Background technology
Algin oligosaccharide (alginate oligosaccharides) is the low molecular weight fraction of the less and good water solubility of the polymerization degree that obtains through hydrolysis of algin.Because algin oligosaccharide has multiple physiologically active, can be widely used in the fields such as food, medicine, agricultural and makeup, therefore there is huge application and exploitation value.The preparation method of algin oligosaccharide mainly contains chemical hydrolysis and algin catenase hydrolysis method.Because algin catenase hydrolysis method has the advantages such as Substratspezifitaet is good, reaction conditions is gentle, receive much concern in recent years.Algin catenase is at occurring in nature wide material sources.At present, reported that multiple-microorganism has the activity of algin catenase, as replaced Zymomonas mobilis (Alteromonas sp.), Pseudoalteromonas (Pseudoalteromonas), vibrio marinopraesens (Vibrio sp.) etc.Yet having many in these microorganisms is pathogenic bacterium, causes septicemia, thereby limited the application of this quasi-microorganism as vibrio marinopraesens can infect Mammals.Streptomyces violaceus (Streptomyces violaceoruber) is the separated (Streptomyces violaceus (Streptomyces violaceoruber) of the streptomyces microorganism with algin catenase activity and no pathogenicity obtaining from soil, bacterial strain deposit number: CPCC200534, source: Inst. of Medicinal Biological Technology, Chinese Academy of Medical Sciences, 1970 collection time).Algin catenase activity that this bacterium produces is higher and can be secreted into outside born of the same parents.The present invention be take algin polysaccharide as raw material, prepares the algin oligosaccharide of main polymerization degree 2-6, and plant experimental confirms that it has growth promoting function, can be used for preparing Plant growth-promoting effect agent.
Summary of the invention
The object of the invention is to prepare for prior art that algin oligosaccharide process is loaded down with trivial details, the indefinite defect of oligosaccharides effect, a kind of algin oligosaccharide that agricultural application is worth that has is provided, be called for short AOS(Alginate Oligosaccharides), and the preparation method who extracts above-mentioned substance is provided, be applicable to suitability for industrialized production.

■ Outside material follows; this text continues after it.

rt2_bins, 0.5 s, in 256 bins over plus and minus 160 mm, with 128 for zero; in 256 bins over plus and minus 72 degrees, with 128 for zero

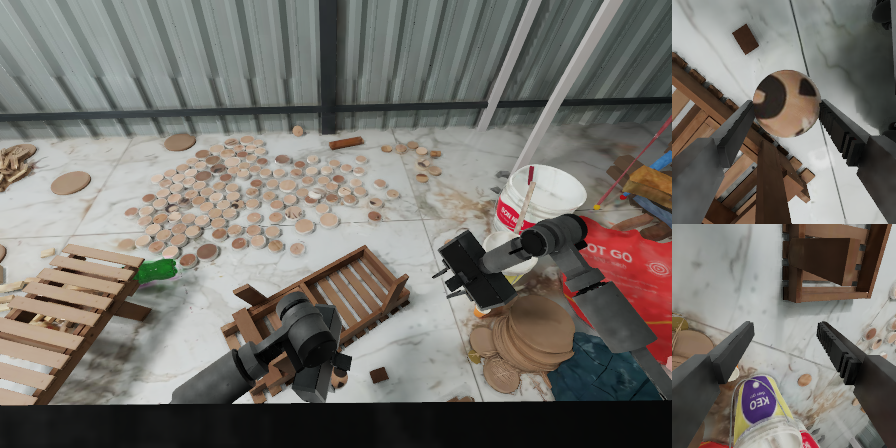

For achieving the above object, the technical solution used in the present invention is:
A kind of method that the present invention relates to prepare in algin polysaccharide from enzymolysis algin oligosaccharide, comprises the following steps:
(1) produce enzyme: get bacterial classification purple strepto-(Streptomyces violaceus (Streptomyces violaceoruber), bacterial strain deposit number: CPCC200534, source: Inst. of Medicinal Biological Technology, Chinese Academy of Medical Sciences, 1970 collection time) ring adds in liquid nutrient medium, 28 ℃ of-35 ℃ of shaking tables are cultivated 5-8 days, and shaking speed is 150-200 rev/min.Centrifugal removing after thalline, obtains fermentation crude enzyme liquid.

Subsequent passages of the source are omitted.